While the newspaper editor Horace Greeley earned fame here in the U.S. for being credited with the proclamation, “Go West, young man” (historians now say the phrase originated elsewhere), those interested in the future of high-bandwidth communications might be better served by turning their attention in the opposite direction. Two recent announcements out of Asia underline how quickly broadband services could ramp up bandwidth requirements and warn us that the future could arrive too quickly for some carriers if they don’t prepare themselves now.
Both harbingers of things to come emanated from the IEC’s Broadband World Forum Asia last month. In the first of these, Cisco Systems announced that Yahoo! BB, the Japanese broadband company, has deployed the system vendor’s 40-Gbit/sec OC-768c/STM256c optical interface card in at least one fielded CRS-1 router, and plans to deploy more nationwide. The second announcement came from Huawei, which unveiled its initial GPON offering; the Chinese system vendor says it provides up to 1 Tbit of switching capacity.
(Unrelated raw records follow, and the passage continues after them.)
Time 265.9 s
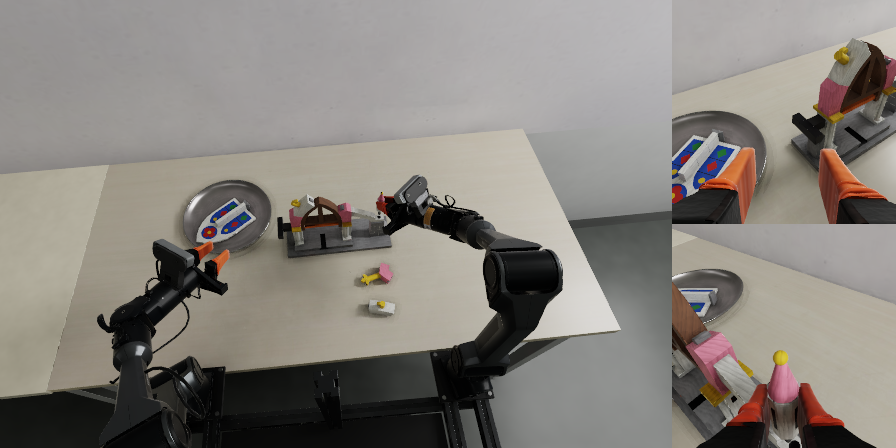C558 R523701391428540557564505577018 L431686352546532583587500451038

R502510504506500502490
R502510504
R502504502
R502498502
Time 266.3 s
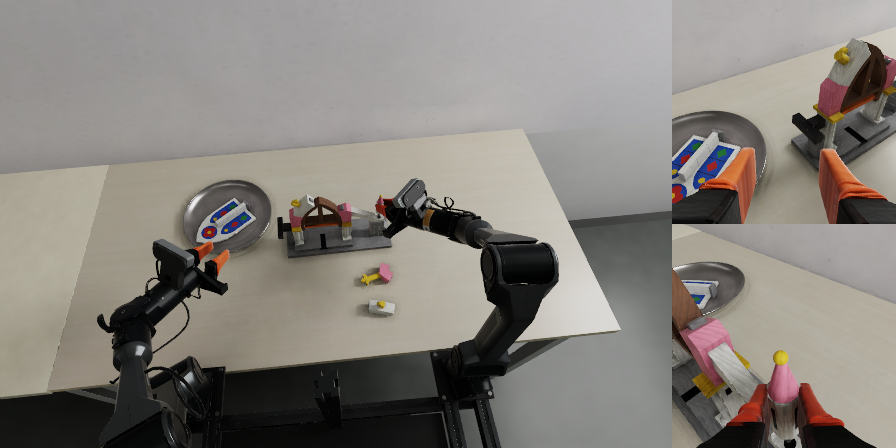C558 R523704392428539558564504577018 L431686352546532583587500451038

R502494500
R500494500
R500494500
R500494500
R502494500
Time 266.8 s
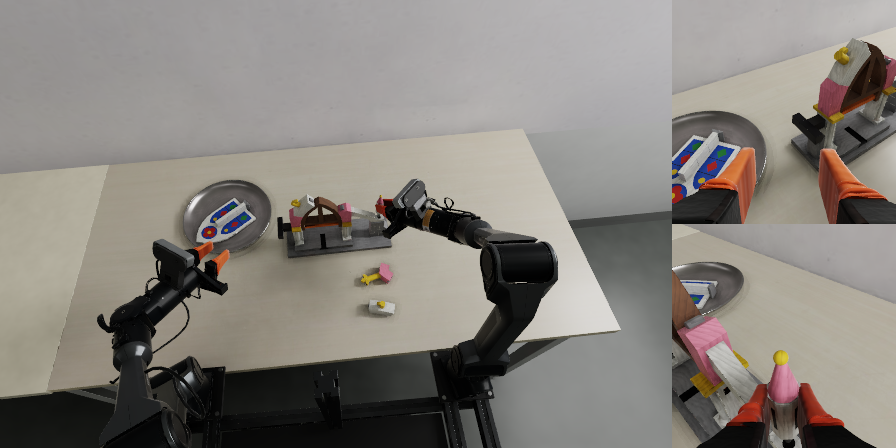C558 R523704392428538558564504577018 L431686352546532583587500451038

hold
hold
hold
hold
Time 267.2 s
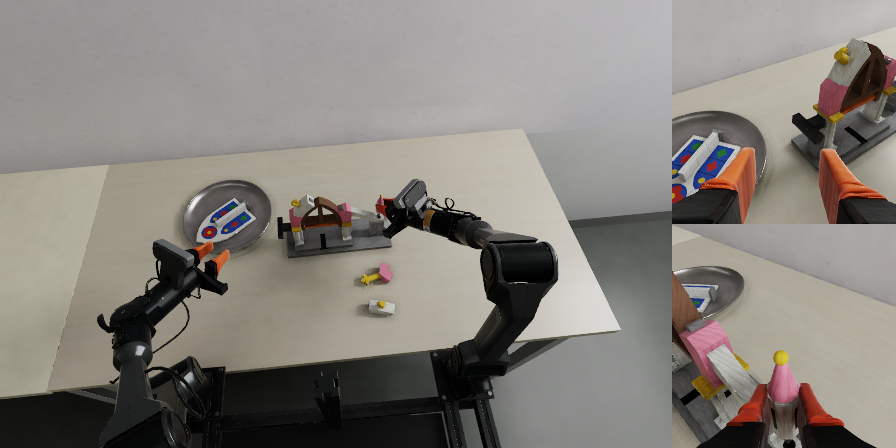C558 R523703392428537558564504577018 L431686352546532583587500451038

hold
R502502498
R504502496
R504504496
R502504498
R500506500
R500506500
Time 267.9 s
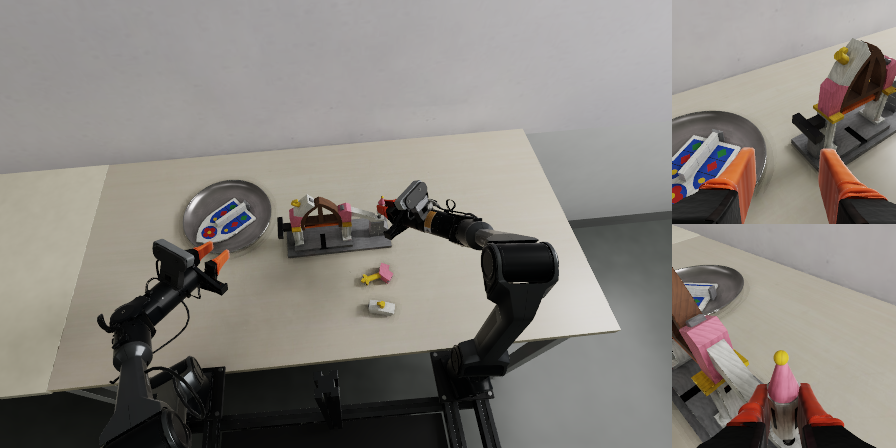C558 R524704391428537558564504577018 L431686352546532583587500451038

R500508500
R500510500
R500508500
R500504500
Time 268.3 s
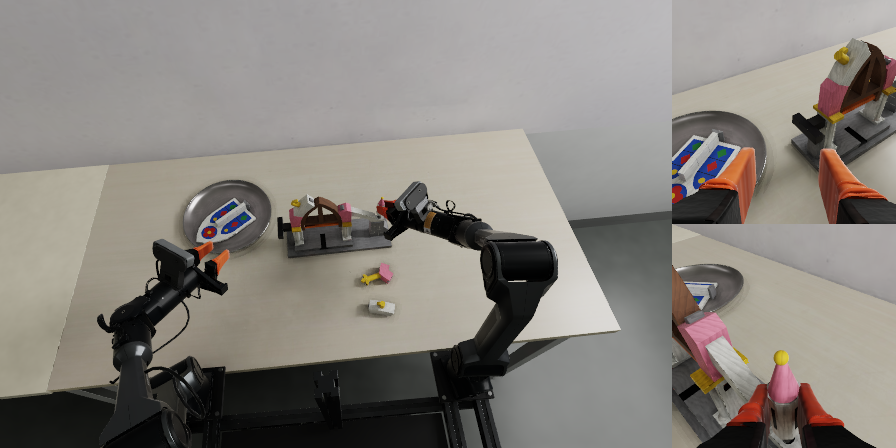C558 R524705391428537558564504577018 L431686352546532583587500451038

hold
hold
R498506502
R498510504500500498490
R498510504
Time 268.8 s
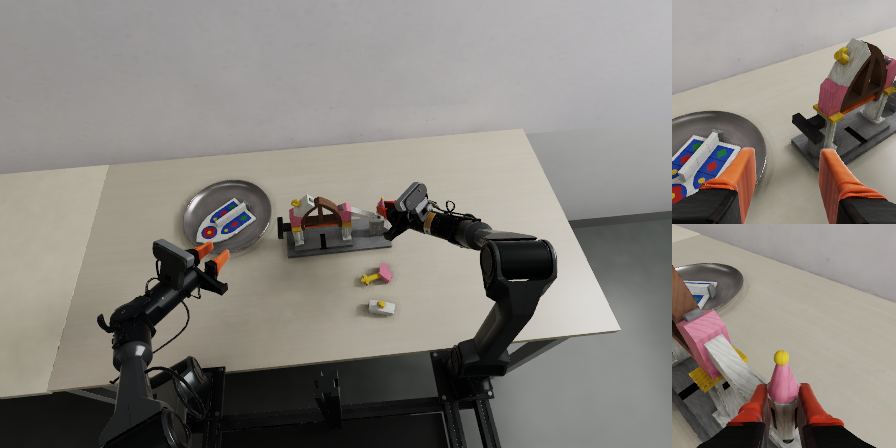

The Cisco/Yahoo! BB announcement holds the greater significance, I think. The most recent prevailing theory for the advent of 40-Gbit/sec communications holds that such data rates would only become necessary once carriers saw a need to turn up the full power of today’s high-end routers, of which the CRS-1 represents the most salient example. Last year Deutsche Telekom bought DWDM equipment with 40-Gbit/sec capabilities in order to interface with such routers, but Yahoo! BB may become the first carrier to deploy this technology widely, based on last month’s announcement.
What’s interesting is that observers may finally have the answer to the question of what service mix would drive the necessity for such high-speed interfaces. According to the Japanese service provider, it’s IP video, including video-on-demand. Yahoo! BB currently provides broadband service to more than 5 million ADSL subscribers. Granted, Japanese companies have a well-earned reputation for planning ahead; still, the fact that a carrier offering services over ADSL-not VDSL2 or FTTH, but ADSL-believes the time to install 40-Gbit/sec networking is now indicates the size of the bandwidth tide the carrier expects to crest through its network in the foreseeable future.
Huawei’s announcement carries a bit less impact in my mind because it is unclear what stage of development the product is in, whether it represents size for size’s sake, and how much, if any, customer traction the company already has with it. For the moment I’ll resist the temptation to speculate on the significance of the fact that Huawei has decided to announce a product based on GPON specifications. (Huawei certainly operates globally, but do we really think the company would develop and market a GPON offering if it didn’t think it could sell it at home? Perhaps the GPON versus GEPON battle for supremacy in the Chinese market is about to be joined in earnest.) Instead, let’s take at face value Huawei’s sentiment that “[o]nly a GPON system realizing terabit nonblocking switching can fully implement the high-bandwidth characteristics of fibers,” which the systems supplier expressed in the press release that announced the product.
Again, the impetus for such horsepower was described as “IPTV and triple play,” as well as “future services.” One could foresee many future services having a video component; gaming and home and business security (including closed-circuit cameras) come to mind immediately. Such services will likely grow from the ingenuity of the service-provider community. But we can’t ignore the creativity of customers themselves. Several European city-network offerings are designed to give customers an onramp to the network, enabling them to create offerings and content specific to the interests of the community or of the individual subscriber who might create his or her own network of like-minded bandwidth users. Even without such European-style catalysts, users around the world will likely find new ways to consume bandwidth using video as a basic component.
Of course, even some of the carrier-inspired services discussed here won’t be introduced tomorrow-particularly in the United States, where IPTV is just getting its feet wet. However, carriers here and around the world should take the announcements coming out of Asia as a catalyst to examine their plans for handling the wave of packets that IP-based video is likely to create. With telephone companies and cable MSOs alike jumping into triple-play service provision, competitors cannot afford to allow infrastructure limitations to hamper the introduction of new services or dampen user experience with existing offerings. The tidal wave of packets is coming-it’s just a question of whether each carrier will be ready for it when it arrives.